The unrest spread beyond the capital on Wednesday, with the Nile Delta cities of Minya and Assiut also rocked by violence.
Security forces fired tear gas at thousands of Mursi supporters who had set part of a church on fire in Minya. In Assiut, about 3,000 pro-Mursi protesters clashed with police.
In the coastal town of Marsa Matruh, police fired tear gas to break up hundreds of stone-throwing protesters in front of the governorate headquarters.
Egypt has been convulsed by political and economic turmoil since a 2011 uprising that ended 30 years of autocratic rule by U.S.-backed President Hosni Mubarak, and the country is now more polarized than any time for many years.
Mursi became Egypt’s first freely elected leader in June 2012, but failed to tackle deep economic malaise and worried many Egyptians with apparent efforts to tighten Islamist rule.

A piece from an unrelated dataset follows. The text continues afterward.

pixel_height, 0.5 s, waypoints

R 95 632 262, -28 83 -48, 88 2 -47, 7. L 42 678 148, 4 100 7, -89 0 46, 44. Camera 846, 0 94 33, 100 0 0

Liberals and young Egyptians staged huge rallies demanding that he resign, and the army said it removed him in response to the will of the people.
Mursi’s Brotherhood movement, suppressed for decades under Mubarak, staged sit-in protests and mass marches across Egypt in response, and said they would continue until the deposed leader was reinstated.
Wednesday’s events indicated that the armed forces, led by General Abdel Fattah al-Sisi, had had enough.
The military has installed a temporary government to implement what it calls a “road map” to democracy, which envisages holding fresh elections in around six months.
But its plans have been overshadowed by dissent and violence in a country that has a peace treaty with close U.S. ally Israel and controls the Suez Canal, a waterway vital for global trade.
The West, notably the United States which gives the Egyptian military $1.3 billion in aid each year, has expressed alarm at the violence, and on Wednesday the European Union urged authorities to show “utmost restraint”.
After Mursi’s removal, Gulf Arab oil producers promised Egypt aid packages worth $12 billion, throwing the country a lifeline at a time of dwindling reserves and food stocks.
ENDGAME FOR BROTHERHOOD?
The attempt to break up the camps appeared to dash any remaining hopes of bringing the Brotherhood back into the political mainstream, and underlined the impression many Egyptians share that the military is tightening its grip.
On Tuesday, interim President Adli Mansour named at least 18 new provincial governors, half of them retired generals, in a shake-up that pushed out Brotherhood members and restored the influence of men from army and police backgrounds.
Wednesday’s crackdown could strip the Brotherhood of its main leverage against the government. Some of the group’s leaders have been arrested or are wanted and their assets frozen in one of the toughest crackdowns it has ever faced.
Mursi remains detained in an unknown location.